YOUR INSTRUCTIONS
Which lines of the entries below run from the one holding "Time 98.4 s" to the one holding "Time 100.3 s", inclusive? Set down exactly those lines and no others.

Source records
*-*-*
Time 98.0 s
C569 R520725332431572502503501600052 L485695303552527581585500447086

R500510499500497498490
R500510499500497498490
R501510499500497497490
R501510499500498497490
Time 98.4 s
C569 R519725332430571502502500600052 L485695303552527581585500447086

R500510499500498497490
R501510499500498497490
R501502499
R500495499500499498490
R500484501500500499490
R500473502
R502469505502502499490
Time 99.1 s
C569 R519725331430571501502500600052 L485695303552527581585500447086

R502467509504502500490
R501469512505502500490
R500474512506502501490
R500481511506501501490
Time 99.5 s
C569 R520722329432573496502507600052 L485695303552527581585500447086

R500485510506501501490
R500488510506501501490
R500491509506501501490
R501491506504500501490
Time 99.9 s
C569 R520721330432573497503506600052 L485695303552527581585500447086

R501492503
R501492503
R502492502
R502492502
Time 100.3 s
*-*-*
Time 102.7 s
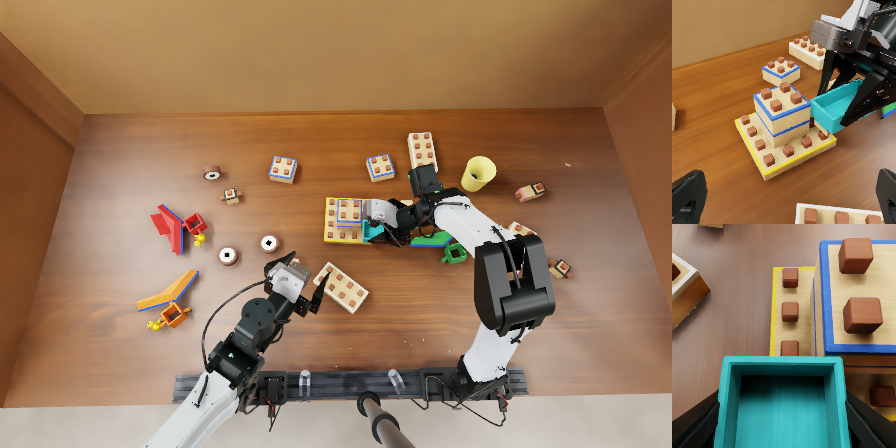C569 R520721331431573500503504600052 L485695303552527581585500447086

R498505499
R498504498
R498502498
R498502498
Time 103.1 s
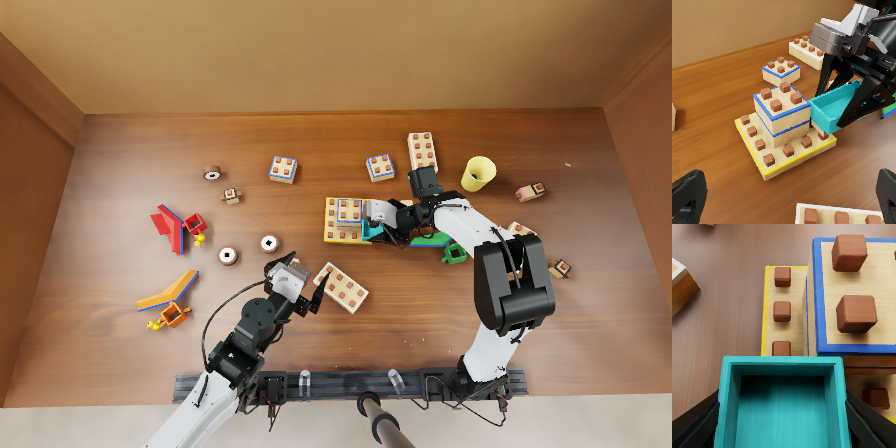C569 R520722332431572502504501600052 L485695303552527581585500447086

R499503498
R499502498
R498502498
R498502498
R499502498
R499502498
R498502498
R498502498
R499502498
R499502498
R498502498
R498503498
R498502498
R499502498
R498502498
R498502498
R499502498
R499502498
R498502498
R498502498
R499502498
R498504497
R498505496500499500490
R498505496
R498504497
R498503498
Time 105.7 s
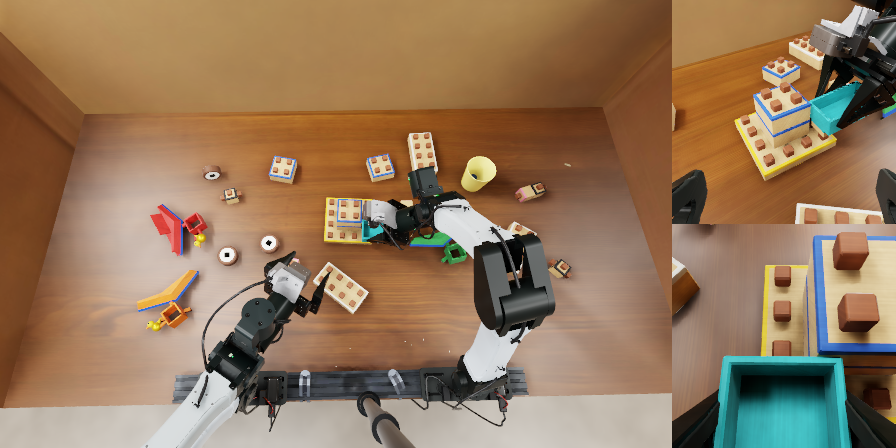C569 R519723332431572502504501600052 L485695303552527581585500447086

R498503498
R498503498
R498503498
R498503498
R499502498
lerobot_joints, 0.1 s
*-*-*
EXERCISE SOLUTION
Time 98.4 s
C569 R519725332430571502502500600052 L485695303552527581585500447086

R500510499500498497490
R501510499500498497490
R501502499
R500495499500499498490
R500484501500500499490
R500473502
R502469505502502499490
Time 99.1 s
C569 R519725331430571501502500600052 L485695303552527581585500447086

R502467509504502500490
R501469512505502500490
R500474512506502501490
R500481511506501501490
Time 99.5 s
C569 R520722329432573496502507600052 L485695303552527581585500447086

R500485510506501501490
R500488510506501501490
R500491509506501501490
R501491506504500501490
Time 99.9 s
C569 R520721330432573497503506600052 L485695303552527581585500447086

R501492503
R501492503
R502492502
R502492502
Time 100.3 s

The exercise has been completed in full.